Metformin and reduced vitamin B12 levels: new advice for monitoring patients at risk

A warning was issued in June 2022 by the Medicines and Healthcare products Regulatory Agency (MHRA) about metformin. It says:

“Decreased vitamin B12 levels, or vitamin B12 deficiency, is now considered to be a common side effect in patients on metformin treatment, especially in those receiving a higher dose or longer treatment duration and in those with existing risk factors. We are therefore advising checking vitamin B12 serum levels in patients being treated with metformin who have symptoms suggestive of vitamin B12 deficiency. We also advise that periodic monitoring for patients with risk factors for vitamin B12 deficiency should be considered.”

The known adverse drug reaction of vitamin B12 deficiency was recently reviewed after which, the MHRA agreed that the product information for medicines containing metformin should be updated to state that vitamin B12 deficiency is a common adverse drug reaction, and may affect up to 1 in 10 people who take it. It has also been updated to note that the risk of this adverse reaction occurring increases with increasing metformin dose, with treatment duration and in patients with risk factors known to cause vitamin B12 deficiency.
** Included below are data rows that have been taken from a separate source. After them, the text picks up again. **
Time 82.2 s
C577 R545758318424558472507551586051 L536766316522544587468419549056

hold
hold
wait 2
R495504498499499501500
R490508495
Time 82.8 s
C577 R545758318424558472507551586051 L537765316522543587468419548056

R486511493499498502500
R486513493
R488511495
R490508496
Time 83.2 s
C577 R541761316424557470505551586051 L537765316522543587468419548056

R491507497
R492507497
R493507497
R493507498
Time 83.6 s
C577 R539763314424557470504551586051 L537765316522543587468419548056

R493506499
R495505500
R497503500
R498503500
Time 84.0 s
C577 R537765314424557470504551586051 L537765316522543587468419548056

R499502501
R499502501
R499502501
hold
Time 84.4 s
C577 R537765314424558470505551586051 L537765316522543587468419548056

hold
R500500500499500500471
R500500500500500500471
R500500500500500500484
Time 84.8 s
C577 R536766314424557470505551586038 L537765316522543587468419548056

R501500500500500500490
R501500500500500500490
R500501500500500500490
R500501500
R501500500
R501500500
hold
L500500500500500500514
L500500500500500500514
The advice for patients and carers:

  • if you are taking metformin, seek medical advice if you develop new or worsening symptoms of extreme tiredness, a sore and red tongue, pins and needles, or pale or yellow skin – these can be signs of low vitamin B12 levels,
  • other symptoms may include mental disturbance (depression, irritability, cognitive impairment), glossitis (swollen and inflamed tongue), mouth ulcers, and visual and motor disturbances or it can be asymptomatic,
  • it is important for patients with anaemia or neuropathy caused by vitamin B12 deficiency to be diagnosed and treated as soon as possible to avoid the development of permanent symptoms,
  • you may need blood tests to find out the cause of your symptoms; these symptoms can also be caused by diabetes or other unrelated health issues,
  • you can keep taking metformin while vitamin B12 levels are being corrected,
  • do not stop your treatment without first discussing this with your doctor.

About metformin and vitamin B12 deficiency
Metformin is a medicine authorised to treat Type 2 diabetes mellitus, to help prevent Type 2 diabetes in patients at high risk of developing it and sometimes as an addition for Type 1 diabetes treatment.

Vitamin B12 is a nutrient that helps to keep the body’s nerve and blood cells healthy. It is found in foods of animal origin including milk, cheese, yoghurt, and eggs. It is also added to some fortified foods such as breakfast cereals. Common causes of vitamin B12 deficiency include infections, malabsorption, medical conditions (Crohn’s disease, pernicious anaemia), gastric resection, and inadequate dietary intake.

The risk factors for vitamin B12 deficiency include:

  • baseline vitamin B12 levels at the lower end of the normal range,
  • conditions associated with reduced vitamin B12 absorption, such as elderly people, those with gastrointestinal disorders such as total or partial gastrectomy, Crohn’s disease and other bowel inflammatory disorders, or autoimmune conditions.
  • diets with reduced sources of vitamin B12, such as strict vegan and some vegetarian diets,
  • concomitant medication known to impair vitamin B12 absorption including proton pump inhibitors or colchicine,
  • genetic predisposition to vitamin B12 deficiency, such as intrinsic factor receptor deficiency.